第5話
「さてと。それじゃあ色々と転移先の世界について説明するから良く聴きなさい」
No.100による別の世界の詳しい説明が行われる。零次のポンコツな脳みそでは話の3割程度しか理解する事はできなかったが、大まかな概要だけは理解する事ができた。
以下、零次の脳内ではこのように話が整理されている。
1 その世界はゲームのような剣と魔法の世界。人間以外の魔物と呼ばれる脅威が存在しているらしい。
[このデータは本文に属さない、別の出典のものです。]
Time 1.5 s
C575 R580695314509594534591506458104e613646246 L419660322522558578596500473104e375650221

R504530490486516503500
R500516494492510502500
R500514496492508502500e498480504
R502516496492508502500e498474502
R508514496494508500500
2 その世界はNo.100の後輩、No.101という女神が管理している。
3 その世界に行っていきなり死なれたら困るから、何らかの特典を付けてくれる。
「早い話が優遇措置というやつね。転移先で1日以内に死なれると私の査定に傷が…いえ、なんでもないわ」
「…おい」
(…ふむ、これはあれか?何か特別な力を与えられるとかそういう話か?)
零次の脳内でチートという言葉がグルグルと回り出す。零次自身憧れた事があるのだ。人外の力で思う存分暴れまわりたいという原初からの欲求に。
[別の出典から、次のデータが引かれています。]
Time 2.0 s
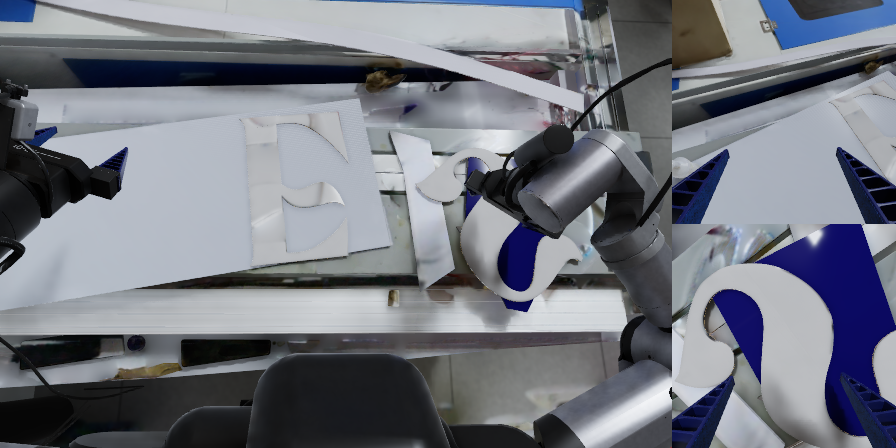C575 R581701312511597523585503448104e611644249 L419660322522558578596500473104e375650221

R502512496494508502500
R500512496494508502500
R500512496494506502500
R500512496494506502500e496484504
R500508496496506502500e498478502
<■■■お主が本当に■■■■望んでいる物は■■■■■そんな■■■■■■もの■■■■■■■ではないだろう?>
「…!?」
___零次の魂に直接響き渡るように、そのノイズ混じりの声は届いた。
(そうだ。俺は、いったい何のために生きていたんだ?)
「というわけで、あなたには世界の常識から逸脱しないレベルで、何か適当な「魔法」を与えないといけないのよ」
「何か希望はある?」
「…希望」
そんなものは零次の中に1つしか存在しなかった。零次は迷わずに己の願いを言葉にして伝える。
「___ラーメンが食いてえ……」
「…え!?」
その瞬間、No.100と零次の持っていたスマートフォンが突然共鳴を始めるように光始める。
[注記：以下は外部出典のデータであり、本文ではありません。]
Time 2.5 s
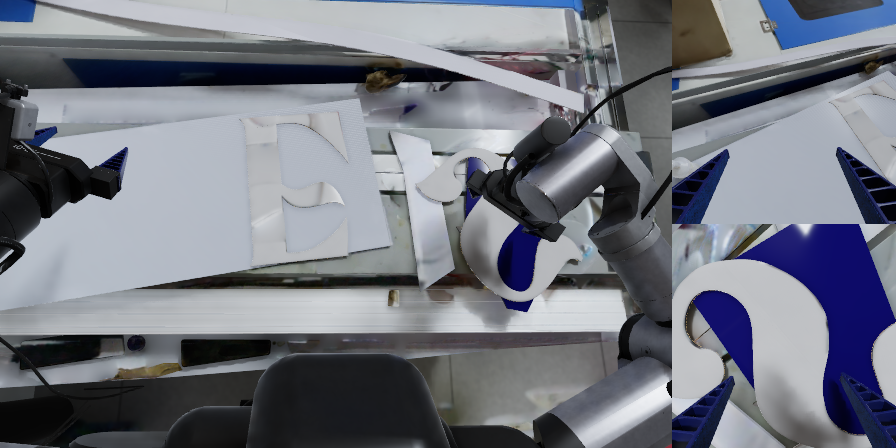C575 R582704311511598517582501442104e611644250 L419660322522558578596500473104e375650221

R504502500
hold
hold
「ちょっ!?…噓でしょ!?なんで勝手にアプリが……!?」
「…?」
数十秒程で光は収まった。だがNo.100は手元のスマートフォンの画面を見つめたままフリーズしていた。
「…アプリが…自分の意思で転送したってこと?…そんな事があるわけが……」
「…いや、なる程ね」
No.100が早々に答えを放棄する。実験中のアプリの暴走。だが彼女の上司はこうも言っていたのだ。このアプリは「資格」を持つものの前に現れるのだと。
「え~と、今どういう状況なんだ?」
訳のわからない状況に困惑する零次。
「そうね…おめでとう。あなたはそのアプリに選ばれた。あなたには優遇措置なんて必要なかったみたいね」
「はぁ…?」
「その力の名前は「孤独の探究人」そのアプリはあなたの成長と共にその力を解放していくわ。力の源はそのスマートフォンよ、大事にしなさい」
「……」
零次のスマートフォン。そこから普通ではない「何か」を彼は感じていた。